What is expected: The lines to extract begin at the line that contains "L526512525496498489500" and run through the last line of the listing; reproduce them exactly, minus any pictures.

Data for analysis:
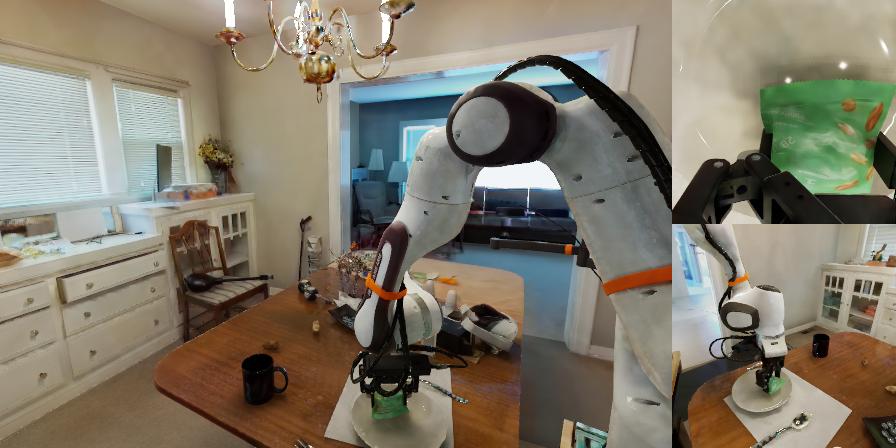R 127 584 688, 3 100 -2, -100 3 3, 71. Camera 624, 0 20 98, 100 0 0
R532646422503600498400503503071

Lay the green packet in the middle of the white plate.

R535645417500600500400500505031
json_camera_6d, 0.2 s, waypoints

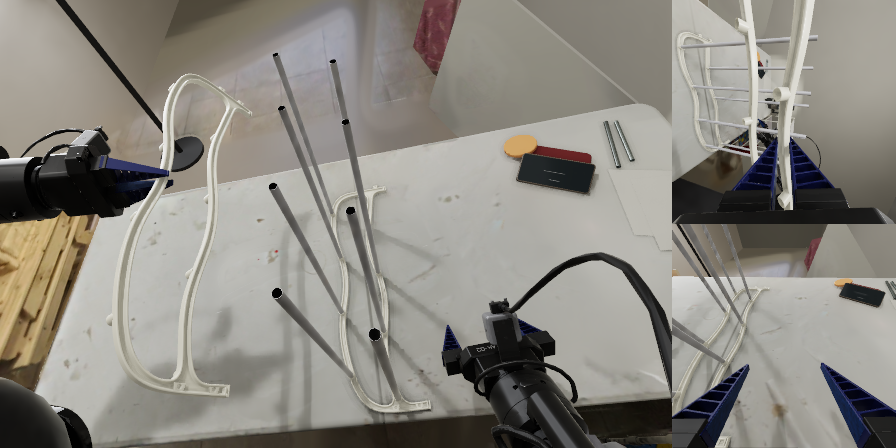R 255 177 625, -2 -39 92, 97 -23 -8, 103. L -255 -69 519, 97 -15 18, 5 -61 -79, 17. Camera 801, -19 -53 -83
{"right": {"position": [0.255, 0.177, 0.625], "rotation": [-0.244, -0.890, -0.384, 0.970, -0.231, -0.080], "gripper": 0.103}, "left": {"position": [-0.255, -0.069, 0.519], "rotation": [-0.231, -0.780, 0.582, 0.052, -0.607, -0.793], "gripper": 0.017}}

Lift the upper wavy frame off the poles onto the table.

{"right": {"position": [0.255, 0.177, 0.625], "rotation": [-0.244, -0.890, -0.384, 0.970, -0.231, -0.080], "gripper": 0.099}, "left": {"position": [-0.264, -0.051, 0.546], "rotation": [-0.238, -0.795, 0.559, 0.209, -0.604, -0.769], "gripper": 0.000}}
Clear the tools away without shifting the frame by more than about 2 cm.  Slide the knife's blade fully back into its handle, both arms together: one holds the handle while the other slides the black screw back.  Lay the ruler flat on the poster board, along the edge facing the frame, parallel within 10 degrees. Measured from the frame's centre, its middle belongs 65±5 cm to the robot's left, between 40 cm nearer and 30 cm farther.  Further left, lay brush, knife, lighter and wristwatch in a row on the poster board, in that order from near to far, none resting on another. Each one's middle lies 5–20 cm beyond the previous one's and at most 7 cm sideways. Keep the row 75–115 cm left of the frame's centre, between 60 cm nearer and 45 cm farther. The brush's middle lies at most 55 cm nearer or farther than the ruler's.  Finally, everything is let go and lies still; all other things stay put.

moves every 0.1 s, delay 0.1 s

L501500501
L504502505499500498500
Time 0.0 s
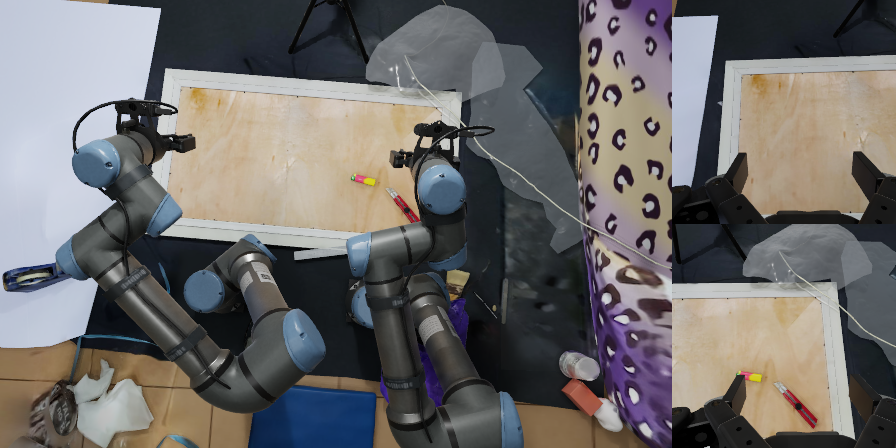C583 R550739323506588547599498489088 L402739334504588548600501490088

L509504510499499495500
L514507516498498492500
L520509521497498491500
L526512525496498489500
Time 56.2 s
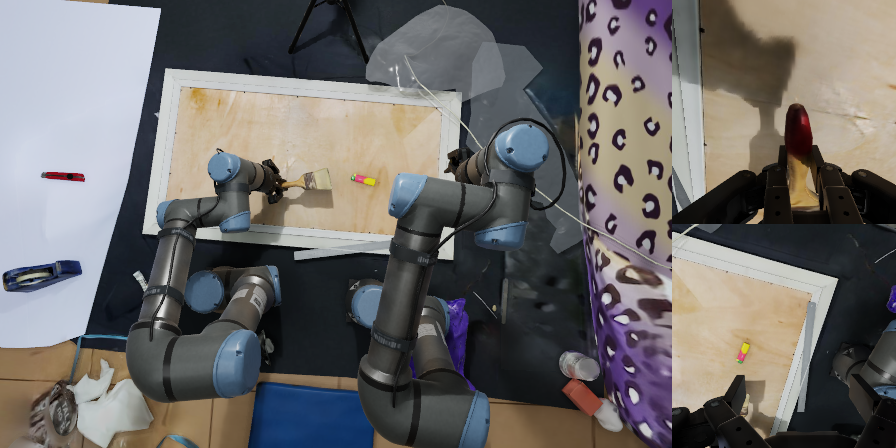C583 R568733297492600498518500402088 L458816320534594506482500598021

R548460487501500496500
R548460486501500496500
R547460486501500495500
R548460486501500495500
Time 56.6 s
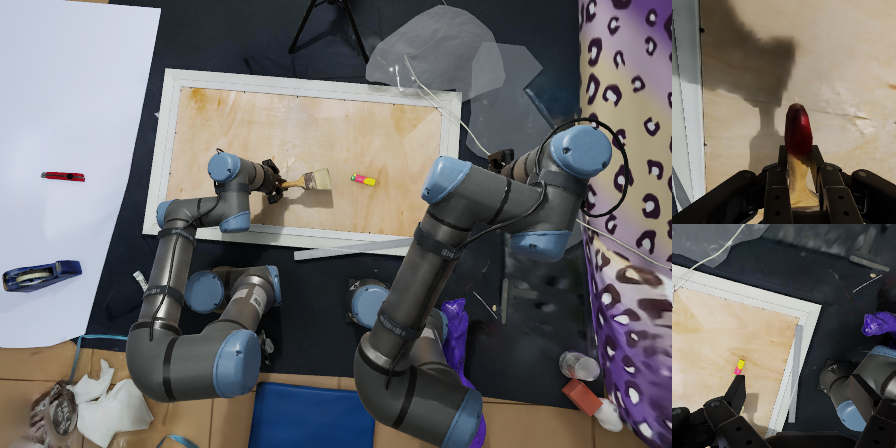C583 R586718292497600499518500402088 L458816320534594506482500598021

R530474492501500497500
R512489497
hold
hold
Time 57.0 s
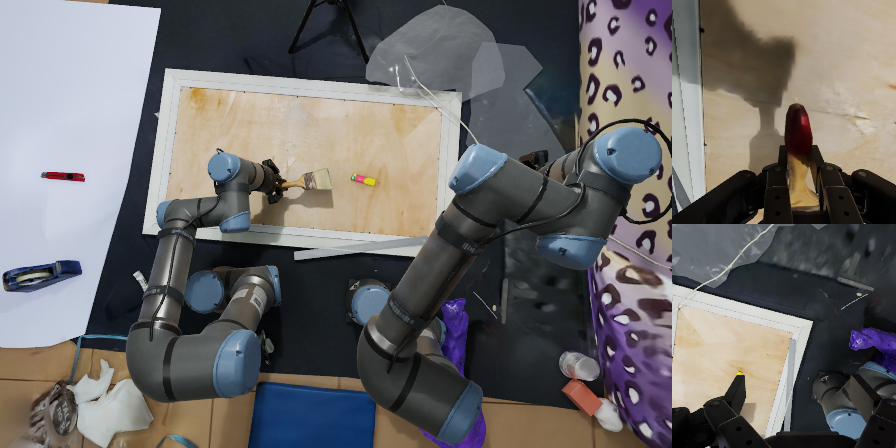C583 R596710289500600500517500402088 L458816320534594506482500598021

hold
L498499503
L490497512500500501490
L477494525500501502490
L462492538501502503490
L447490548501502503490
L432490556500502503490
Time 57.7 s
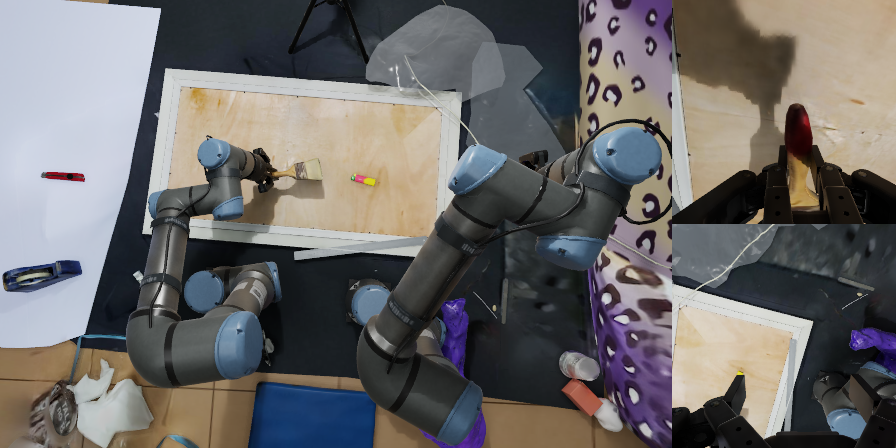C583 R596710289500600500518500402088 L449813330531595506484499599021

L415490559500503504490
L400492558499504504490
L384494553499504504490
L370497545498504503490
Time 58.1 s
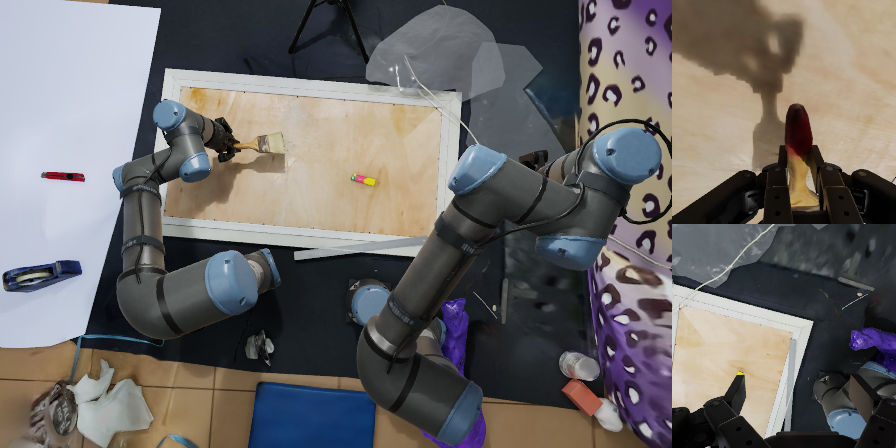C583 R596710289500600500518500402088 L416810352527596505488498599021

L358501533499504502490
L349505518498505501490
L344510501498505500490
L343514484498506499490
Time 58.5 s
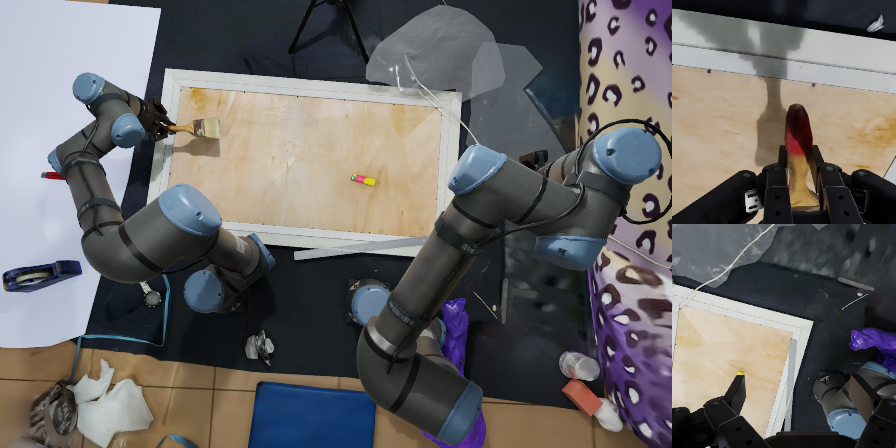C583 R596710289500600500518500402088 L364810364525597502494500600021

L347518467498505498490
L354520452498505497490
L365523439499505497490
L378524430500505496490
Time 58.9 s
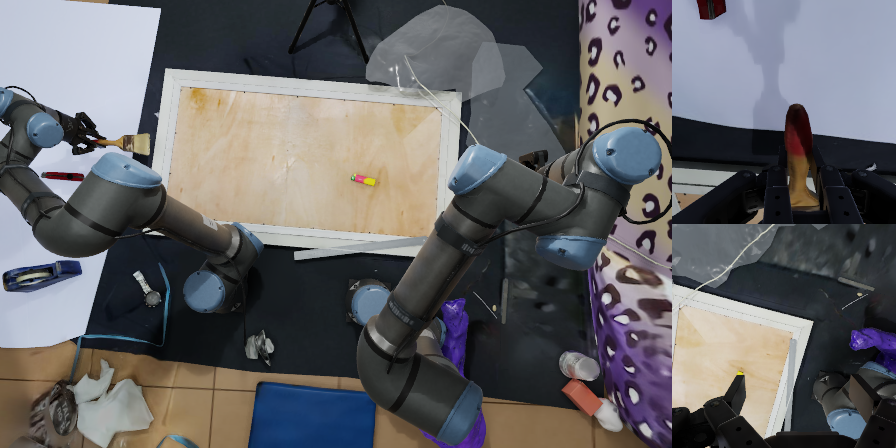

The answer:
L526512525496498489500
Time 56.2 s
C583 R568733297492600498518500402088 L458816320534594506482500598021

R548460487501500496500
R548460486501500496500
R547460486501500495500
R548460486501500495500
Time 56.6 s
C583 R586718292497600499518500402088 L458816320534594506482500598021

R530474492501500497500
R512489497
hold
hold
Time 57.0 s
C583 R596710289500600500517500402088 L458816320534594506482500598021

hold
L498499503
L490497512500500501490
L477494525500501502490
L462492538501502503490
L447490548501502503490
L432490556500502503490
Time 57.7 s
C583 R596710289500600500518500402088 L449813330531595506484499599021

L415490559500503504490
L400492558499504504490
L384494553499504504490
L370497545498504503490
Time 58.1 s
C583 R596710289500600500518500402088 L416810352527596505488498599021

L358501533499504502490
L349505518498505501490
L344510501498505500490
L343514484498506499490
Time 58.5 s
C583 R596710289500600500518500402088 L364810364525597502494500600021

L347518467498505498490
L354520452498505497490
L365523439499505497490
L378524430500505496490
Time 58.9 s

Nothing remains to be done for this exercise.